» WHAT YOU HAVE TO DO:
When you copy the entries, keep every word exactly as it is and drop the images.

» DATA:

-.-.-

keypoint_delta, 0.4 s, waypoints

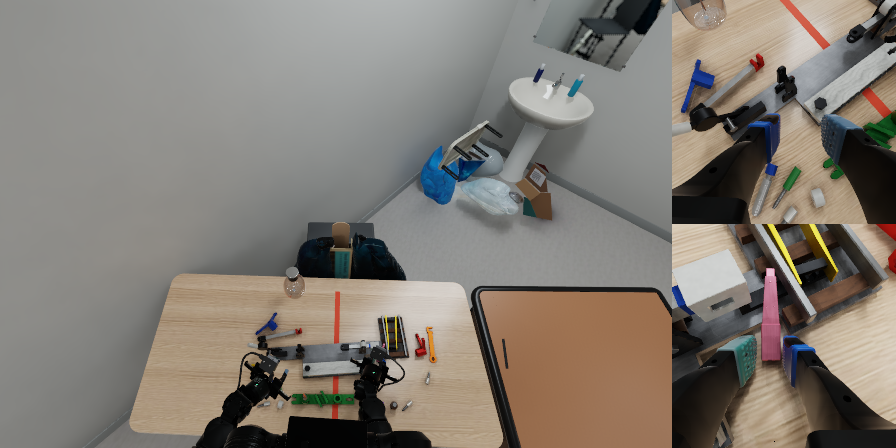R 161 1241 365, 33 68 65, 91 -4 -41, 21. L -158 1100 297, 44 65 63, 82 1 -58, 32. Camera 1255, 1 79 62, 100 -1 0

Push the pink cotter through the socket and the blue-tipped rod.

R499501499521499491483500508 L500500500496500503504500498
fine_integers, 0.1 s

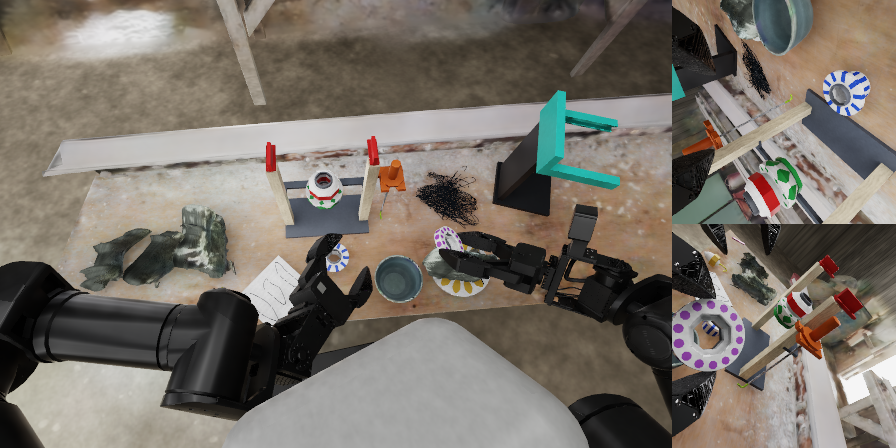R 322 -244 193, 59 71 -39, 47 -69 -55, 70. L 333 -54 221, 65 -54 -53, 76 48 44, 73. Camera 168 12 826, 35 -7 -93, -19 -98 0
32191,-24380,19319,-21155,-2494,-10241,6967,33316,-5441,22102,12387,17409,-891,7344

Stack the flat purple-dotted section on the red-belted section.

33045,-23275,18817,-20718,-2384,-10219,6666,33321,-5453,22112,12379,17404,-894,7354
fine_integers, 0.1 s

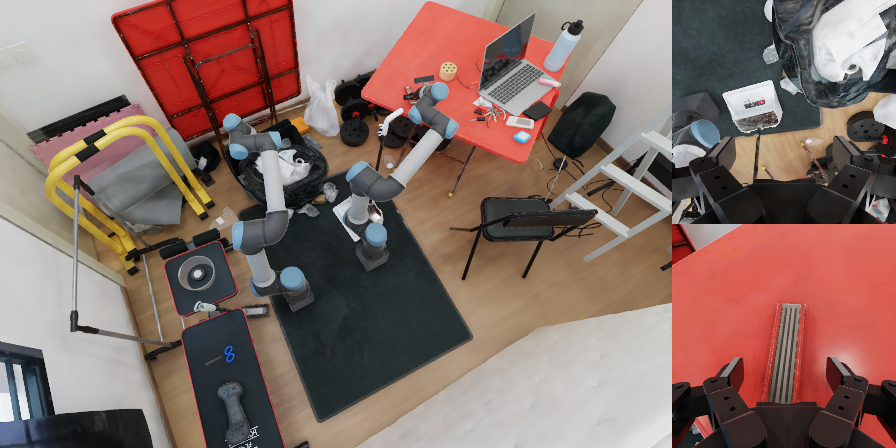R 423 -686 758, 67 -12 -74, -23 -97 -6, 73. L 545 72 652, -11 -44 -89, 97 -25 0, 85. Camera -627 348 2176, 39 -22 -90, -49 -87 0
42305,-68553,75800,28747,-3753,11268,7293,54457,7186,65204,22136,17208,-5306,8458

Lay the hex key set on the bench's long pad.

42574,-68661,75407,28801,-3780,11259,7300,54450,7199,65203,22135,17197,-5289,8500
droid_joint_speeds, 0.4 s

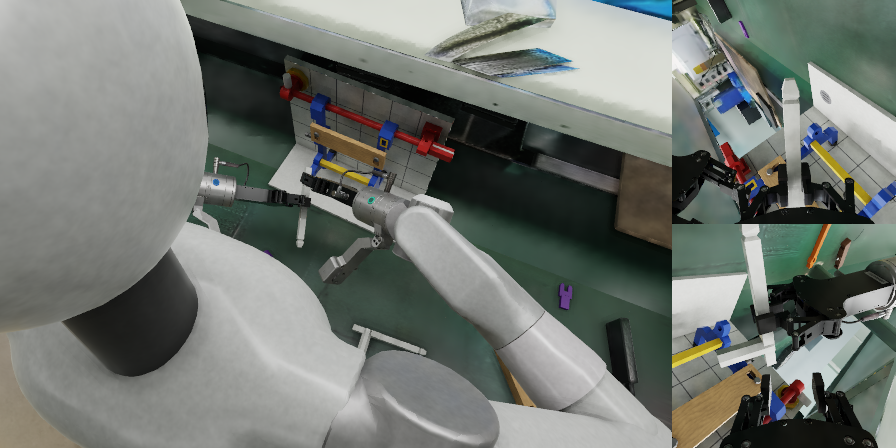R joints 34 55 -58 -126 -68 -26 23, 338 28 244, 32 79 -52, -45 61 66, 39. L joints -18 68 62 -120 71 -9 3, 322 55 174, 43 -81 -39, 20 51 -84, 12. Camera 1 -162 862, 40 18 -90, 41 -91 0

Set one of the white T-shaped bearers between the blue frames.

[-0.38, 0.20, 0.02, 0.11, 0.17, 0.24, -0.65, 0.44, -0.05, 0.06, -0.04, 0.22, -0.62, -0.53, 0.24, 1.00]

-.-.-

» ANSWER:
keypoint_delta, 0.4 s, waypoints

R 161 1241 365, 33 68 65, 91 -4 -41, 21. L -158 1100 297, 44 65 63, 82 1 -58, 32. Camera 1255, 1 79 62, 100 -1 0

Push the pink cotter through the socket and the blue-tipped rod.

R499501499521499491483500508 L500500500496500503504500498
fine_integers, 0.1 s

R 322 -244 193, 59 71 -39, 47 -69 -55, 70. L 333 -54 221, 65 -54 -53, 76 48 44, 73. Camera 168 12 826, 35 -7 -93, -19 -98 0
32191,-24380,19319,-21155,-2494,-10241,6967,33316,-5441,22102,12387,17409,-891,7344

Stack the flat purple-dotted section on the red-belted section.

33045,-23275,18817,-20718,-2384,-10219,6666,33321,-5453,22112,12379,17404,-894,7354
fine_integers, 0.1 s

R 423 -686 758, 67 -12 -74, -23 -97 -6, 73. L 545 72 652, -11 -44 -89, 97 -25 0, 85. Camera -627 348 2176, 39 -22 -90, -49 -87 0
42305,-68553,75800,28747,-3753,11268,7293,54457,7186,65204,22136,17208,-5306,8458

Lay the hex key set on the bench's long pad.

42574,-68661,75407,28801,-3780,11259,7300,54450,7199,65203,22135,17197,-5289,8500
droid_joint_speeds, 0.4 s

R joints 34 55 -58 -126 -68 -26 23, 338 28 244, 32 79 -52, -45 61 66, 39. L joints -18 68 62 -120 71 -9 3, 322 55 174, 43 -81 -39, 20 51 -84, 12. Camera 1 -162 862, 40 18 -90, 41 -91 0

Set one of the white T-shaped bearers between the blue frames.

[-0.38, 0.20, 0.02, 0.11, 0.17, 0.24, -0.65, 0.44, -0.05, 0.06, -0.04, 0.22, -0.62, -0.53, 0.24, 1.00]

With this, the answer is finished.